FIB-4, Fibrosis4; NFS, NAFLD Fibrosis Score; APRI, AST(Aspartate Aminotransferase) Platelet Ratio Index; BARD,body mass index, AST/ALTratio,diabetes;

Based on an ANCOVA model that regressed changes from baseline on treatment group, baseline value of the outcome, and mean changes in BMI, WHR, MET and energy.

Discussion

The present study suggested that a significant benefit of Curcumin supplementation in improving hepatic fibrosis examined by fibroscan, Fib-4, and APRI, but not in BARD, and NFS. To the best of our knowledge, this is the first human study compared different non-invasive methods in assessment of the effects of Curcumin on hepatic fibrosis in Patients with NAFLD. It is known that the main mechanism underlying hepatic fibrosis is through activation of HSCs. In-vivo studies have shown that Curcumin significantly reduced size of adipocytes, number of macrophages and mast cells and alter collagen position in adipose tissue. These studies have reported that Curcumin acts as an anti-fibrotic agent to prevent the progression of liver disease in obese mice (13). These studies results are in line with our results using fibroscan, Fib-4, and APRI scoring exams.

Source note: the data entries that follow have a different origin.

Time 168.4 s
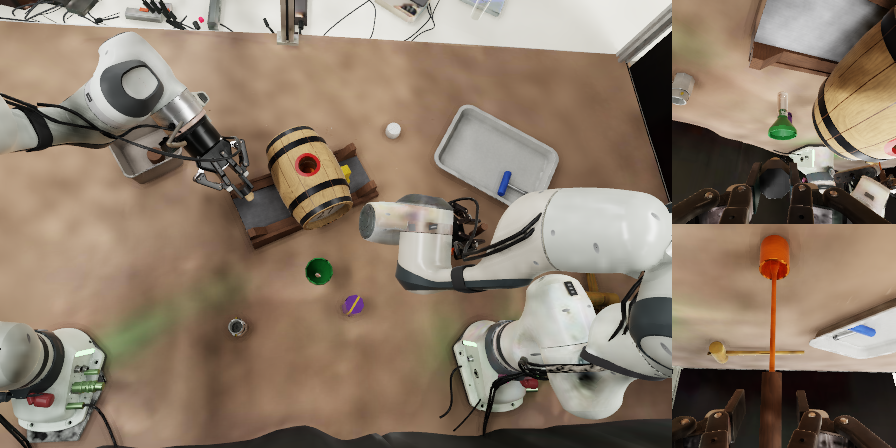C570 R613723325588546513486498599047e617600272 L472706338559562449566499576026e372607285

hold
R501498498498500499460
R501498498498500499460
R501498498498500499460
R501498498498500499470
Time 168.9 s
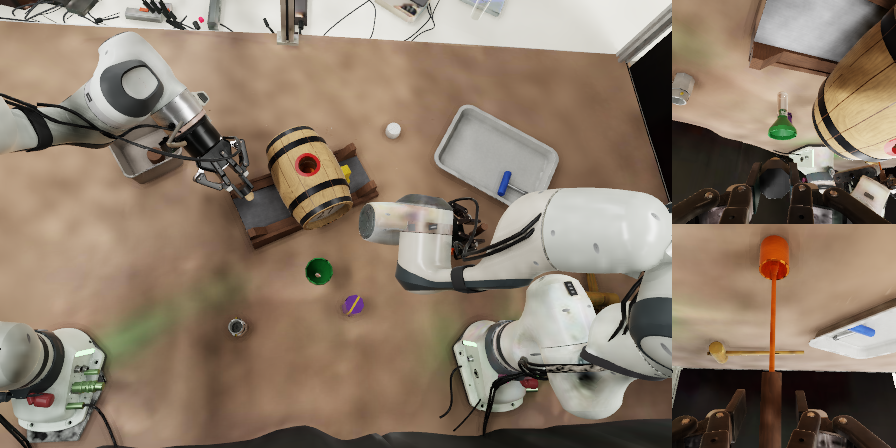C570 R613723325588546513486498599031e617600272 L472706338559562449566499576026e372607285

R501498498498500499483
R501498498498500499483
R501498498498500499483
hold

We used different suggested scoring exams to evaluate hepatic fibrosis including non-invasive marker panel such as NFS (14), FIB-4 (15), BARD (16), and APRI (17), as well as, fibroscan (18-20). Although liver biopsy is the gold standard for evaluation of hepatic fibrosis, it cannot be used as a routine screening tool (21) because of its invasive nature and probable side effects. Thus, these non-invasive methods have been suggested for not only evaluation of disease progression, but also for monitoring response rate to anti fibrotic agents (22). There are several studies that have shown the reliability and validity of fibroscan test for assessment of hepatic fibrosis; however, its cost is not affordable for many of the patients. Thus, we compared the results of other non-invasive methods to fibroscan, as a known valid non-invasive method. Our results showed the same results using fibroscan, Fib-4, and APRI, while the results were different using NFS and BARD methods.

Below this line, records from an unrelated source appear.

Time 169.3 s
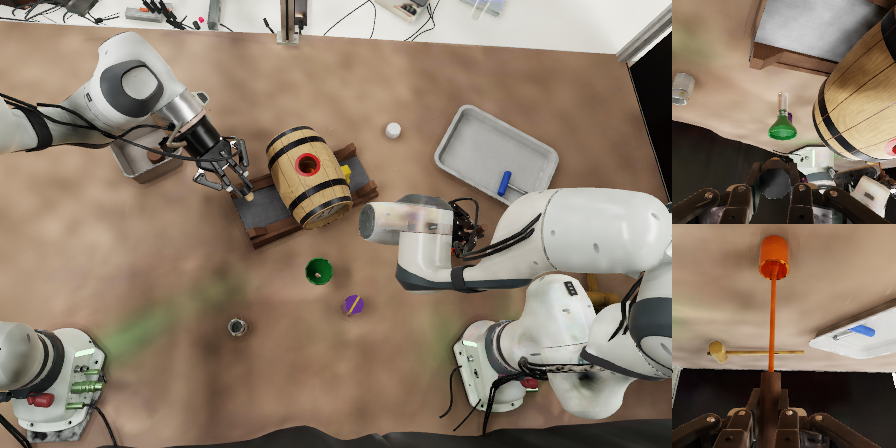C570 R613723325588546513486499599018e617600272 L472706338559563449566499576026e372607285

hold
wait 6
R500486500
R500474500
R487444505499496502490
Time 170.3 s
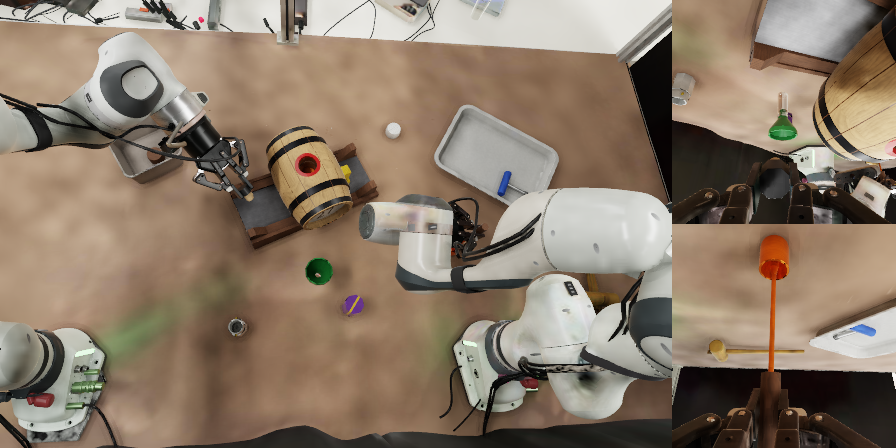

Considering fibroscan as a standard method of fibrosis assessment, our results confirmed that FIB-4 and APRI can be used for fibrosis assessment when fibroscan is not affordable in the clinical setting.

The main limitation of the present study was that we could not perform liver biopsy as the gold standard to compare other noninvasive screening tools with it owing to ethical issues. Besides, given the small size of participants, there is a need for further studies with larger sample size.

In conclusion, our results revealed that FIB-4 and APRI can be used for fibrosis assessment when fibroscan is not affordable in the clinical setting. Further studies are warranted to elucidate these effects in larger population.